This picture is the Bagging Area eye view as I Wanna Be Adored kicked in on Sunday night and the rain continued to fall, Mani playing that two note intro and Reni thumping the kick drum. After those few seconds most of song, occasional bits of guitar aside, was inaudible. The crowd drowned it out. We were down on the pitch, jammed in tight, a sea of hands in the air and multiple arses sitting on the shoulders of others. Flares and coloured smoke all over the place. This is the gig as event, as spectacle. The following few songs were bellowed equally loudly- Elephant Stone, Sally Cinnamon, Sugar Spun Sister, Bye Bye Badman, Mersey Paradise, Where Angels Play. These songs aren't really built for stadiums, they're made for bedsits and back rooms, and playing them to 55, 000 people inevitably pulls and stretches them about as much as they can take.
It's difficult to pin down exactly why this particular group have struck such a chord. The Heaton Park gigs four years ago were mainly attended by the thirty to fifty-somethings. This one and the three nights before it were half-full with kids, wide eyed at their parent's heroes. There are groups with bigger back catalogues and with better singers. The Stone Roses are pretty uncompromising and unhelpful- no press, no concessions to the game- and surly with it. Ian speaks barely a word to the crowd all night except for a late dedication about father's day and three words to introduce All For One ('All For One' he says). If they hired an open topped bus and drove through the town centre I've no doubt thousands would turn out to cheer them. I can't think of another band so geographically defined who inspire so much adoration, the crowd willing them on at every turn. They've got some indefinable quality and the crowd fully expect to play their part. At times the scenes on the pitch are close to mayhem, the air thick with all kinds of smoke. But the PA is too quiet and the crowd too boisterous to really listen to the band- you can enjoy it, be part of it, soak it up and have a party, but not really listen. It seems much of the time we have paid £65 to listen to the people around us sing. The only song that gets anything close to an audience shrug is Begging You- and its a wild, squally live version well worth sticking with. On the other hand the visuals are stunning. The massive screens show close ups the band and crowd shots with Squire's artwork dripping and sliding over the top, trippy and brilliantly clear.
The band- John, Reni and Mani- are super tight and locked in. Squire in black jeans and leather jacket, hiding behind long hair and beard, peals off riffs, solos, chords and notes, switching from rock to funk to psychedelia but with hardly a flicker of emotion. Reni is like no other drummer on earth. Mani stands still, occasionally grinning. Ian's vocals are low in the mix and he sings fine, only really going astray on Made Of Stone. Most of the time, the crowd sing for him and with him. There are some real peaks musically- Fool's Gold is shimmering funk with a jawdropping extended section.
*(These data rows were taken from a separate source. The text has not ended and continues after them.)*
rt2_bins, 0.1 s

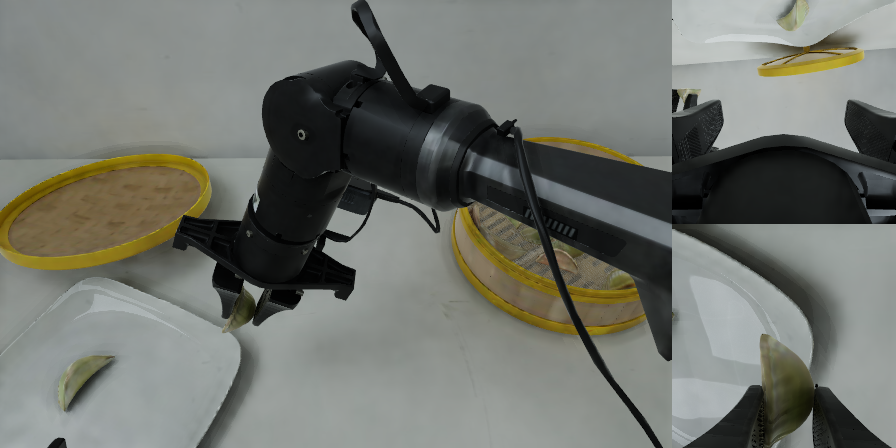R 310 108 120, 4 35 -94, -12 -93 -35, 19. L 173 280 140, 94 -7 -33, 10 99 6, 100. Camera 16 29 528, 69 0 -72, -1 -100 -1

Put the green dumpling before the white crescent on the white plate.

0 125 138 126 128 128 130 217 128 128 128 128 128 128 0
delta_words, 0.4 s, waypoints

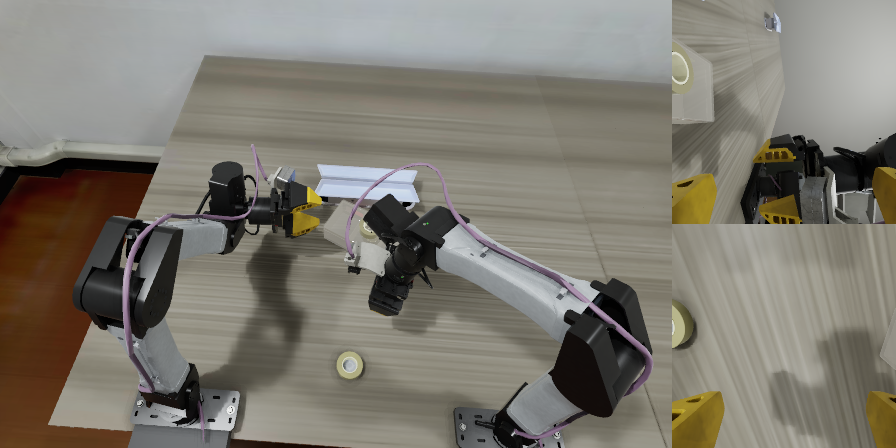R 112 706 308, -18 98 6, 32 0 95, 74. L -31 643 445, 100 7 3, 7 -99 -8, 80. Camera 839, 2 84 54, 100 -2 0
Shoot You Down shows exactly how subtlety can work in a stadium, Reni and Mani's shuffling rhythms overlaid by Squire's restrained Hendrixisms and the crowd allowing the vocals to be heard. Waterfall is everything it should be, liquid and joyous, a moment in life turned into song. It segues into Don't Stop, the backwards psychedelia spinning out into the masses. During She Bangs the Drums I actually get a little choked up, a song about the beauty and confidence of youth being sung back by a mixture of the young and less young. Breaking Into Heaven is heavy and menacing, the difference between the lightness of the first album and the darkness of the second obvious. This Is The One is the highpoint- Squire hits the opening, chiming notes, the band totally in tune with each other and Ian in the groove, a song that shows that they wrote some affecting street poetry back in the late 80s. It really is The One. After that, as expected, it's I Am The Resurrection. Reni plays an introductory drum solo, rolling round the kit before hitting the opening beats as Mani joins in. The versus and choruses are once again inaudible as the crowd takes over. Then the wig out. The band take a bow, hug and join hands at the lip of the stage, finally departing as fireworks explode, a little limply, behind the stand. To our right a man drops down on one knee, produces a ring from his inside pocket and proposes to his girlfriend. The band have gone. Beautiful Thing rings out over the sound system. The lights come on. She accepts. Everyone nearby cheers and offer handshakes and pats on the back. That kind of night.
In truth I thought Heaton Park was better (and I'd far sooner see them indoors, in a much smaller room like at Warrington in 2012 or Halifax last week). I'm not sure I'd go to see them at this kind of gig again, much as I would hate to not go. As I said at the start, there's something about many of these songs which is the opposite of stadium rock. They're personal, little jewels that shine brightest when the subtleties can be heard. But they were ripped off first time around, still making not a penny on that first album, the one their entire reputation is built on. Who can blame them for wanting an easy payday? There will be 16, 17, 18 and 19 year olds last night who got their heads re-assembled in a new order, seeing things differently today. There are forty somethings who missed out who got their chance. And there's something about the late 80s sense of togetherness and optimism that has survived, briefly resurrected for two hours in the rain in a run down corner of East Manchester.